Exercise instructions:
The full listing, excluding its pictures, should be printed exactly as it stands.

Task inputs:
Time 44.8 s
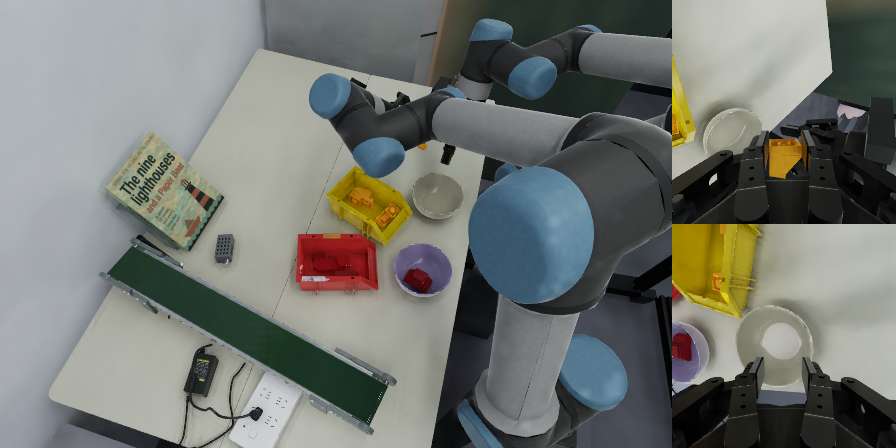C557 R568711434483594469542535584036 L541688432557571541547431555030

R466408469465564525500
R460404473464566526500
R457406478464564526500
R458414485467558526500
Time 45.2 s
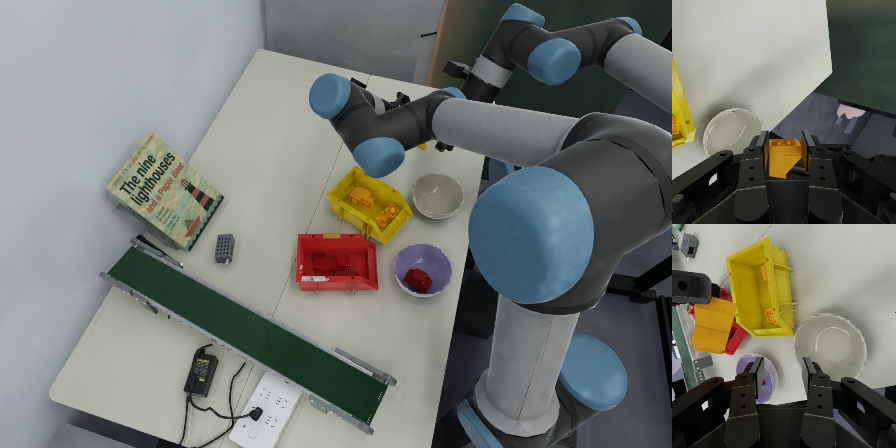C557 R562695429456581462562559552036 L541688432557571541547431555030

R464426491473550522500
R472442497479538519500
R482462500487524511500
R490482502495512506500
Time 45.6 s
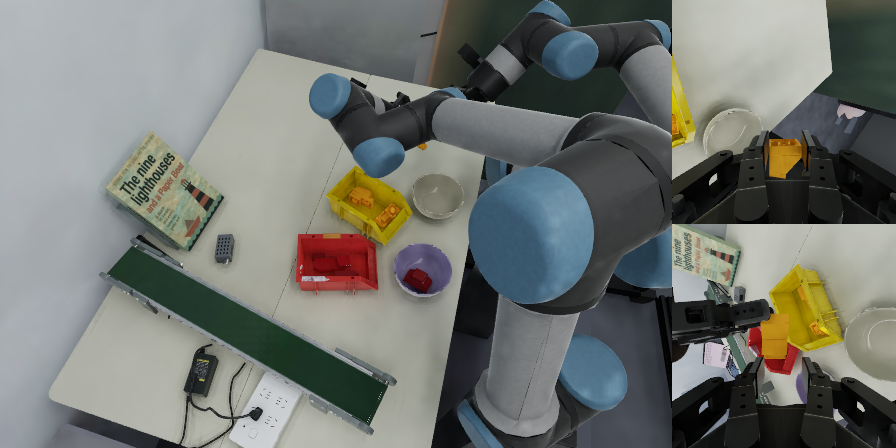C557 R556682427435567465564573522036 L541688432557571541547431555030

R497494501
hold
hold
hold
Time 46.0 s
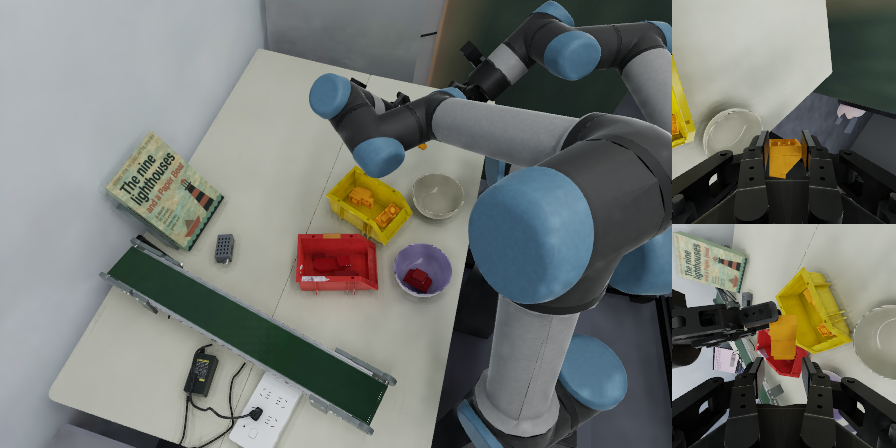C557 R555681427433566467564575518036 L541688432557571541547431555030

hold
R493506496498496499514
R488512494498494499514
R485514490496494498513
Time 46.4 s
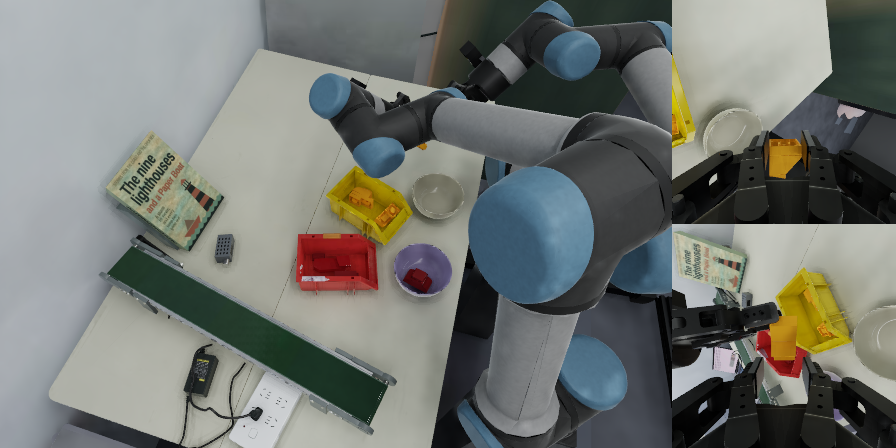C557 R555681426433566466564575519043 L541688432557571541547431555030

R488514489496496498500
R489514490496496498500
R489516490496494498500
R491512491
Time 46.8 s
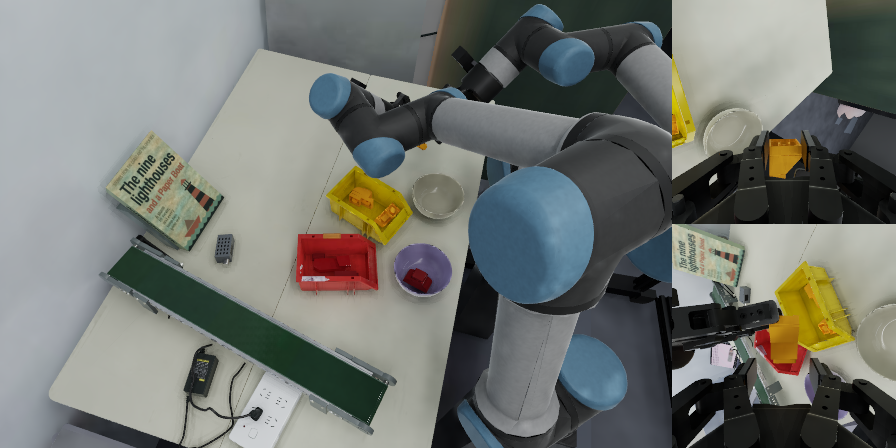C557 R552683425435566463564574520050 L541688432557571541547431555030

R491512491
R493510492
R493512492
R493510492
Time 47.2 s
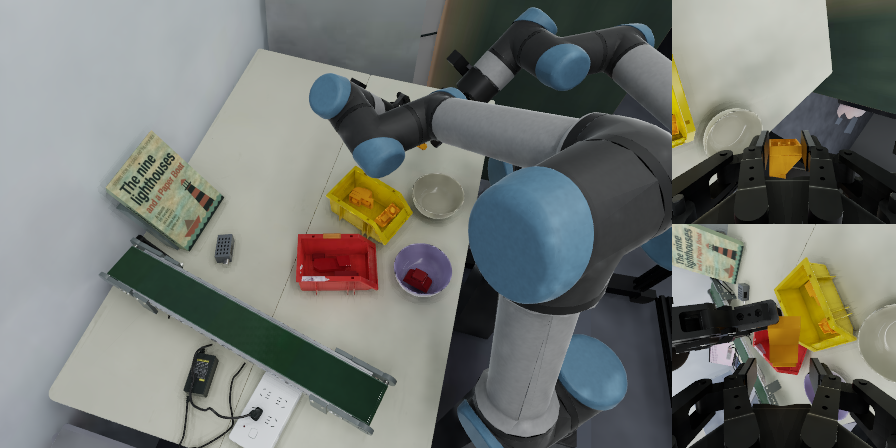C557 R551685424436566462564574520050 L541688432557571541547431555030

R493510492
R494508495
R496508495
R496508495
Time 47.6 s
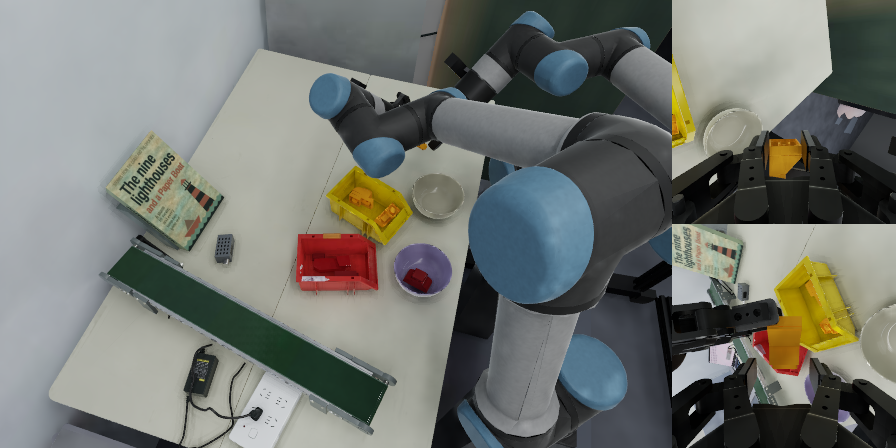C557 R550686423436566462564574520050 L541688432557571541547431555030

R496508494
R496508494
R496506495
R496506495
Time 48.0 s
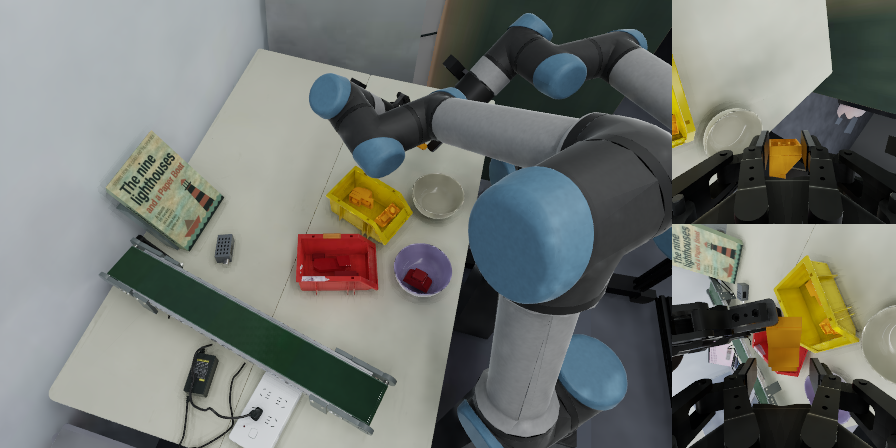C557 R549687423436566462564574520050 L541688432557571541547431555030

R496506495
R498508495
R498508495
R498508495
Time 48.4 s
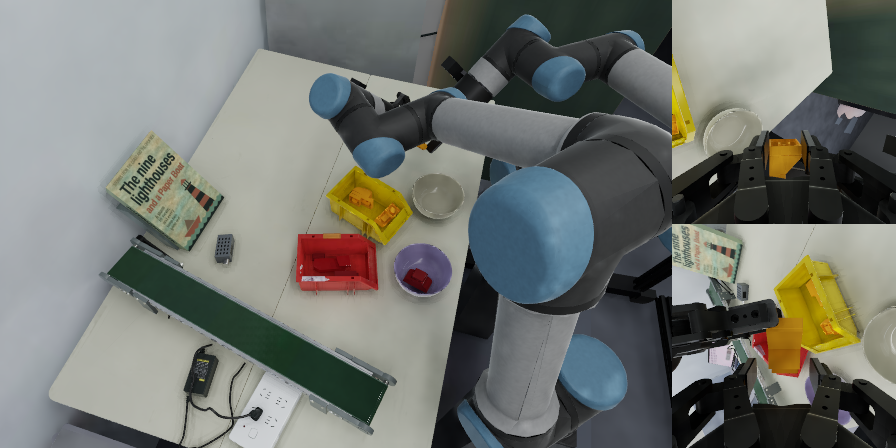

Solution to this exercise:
Time 44.8 s
C557 R568711434483594469542535584036 L541688432557571541547431555030

R466408469465564525500
R460404473464566526500
R457406478464564526500
R458414485467558526500
Time 45.2 s
C557 R562695429456581462562559552036 L541688432557571541547431555030

R464426491473550522500
R472442497479538519500
R482462500487524511500
R490482502495512506500
Time 45.6 s
C557 R556682427435567465564573522036 L541688432557571541547431555030

R497494501
hold
hold
hold
Time 46.0 s
C557 R555681427433566467564575518036 L541688432557571541547431555030

hold
R493506496498496499514
R488512494498494499514
R485514490496494498513
Time 46.4 s
C557 R555681426433566466564575519043 L541688432557571541547431555030

R488514489496496498500
R489514490496496498500
R489516490496494498500
R491512491
Time 46.8 s
C557 R552683425435566463564574520050 L541688432557571541547431555030

R491512491
R493510492
R493512492
R493510492
Time 47.2 s
C557 R551685424436566462564574520050 L541688432557571541547431555030

R493510492
R494508495
R496508495
R496508495
Time 47.6 s
C557 R550686423436566462564574520050 L541688432557571541547431555030

R496508494
R496508494
R496506495
R496506495
Time 48.0 s
C557 R549687423436566462564574520050 L541688432557571541547431555030

R496506495
R498508495
R498508495
R498508495
Time 48.4 s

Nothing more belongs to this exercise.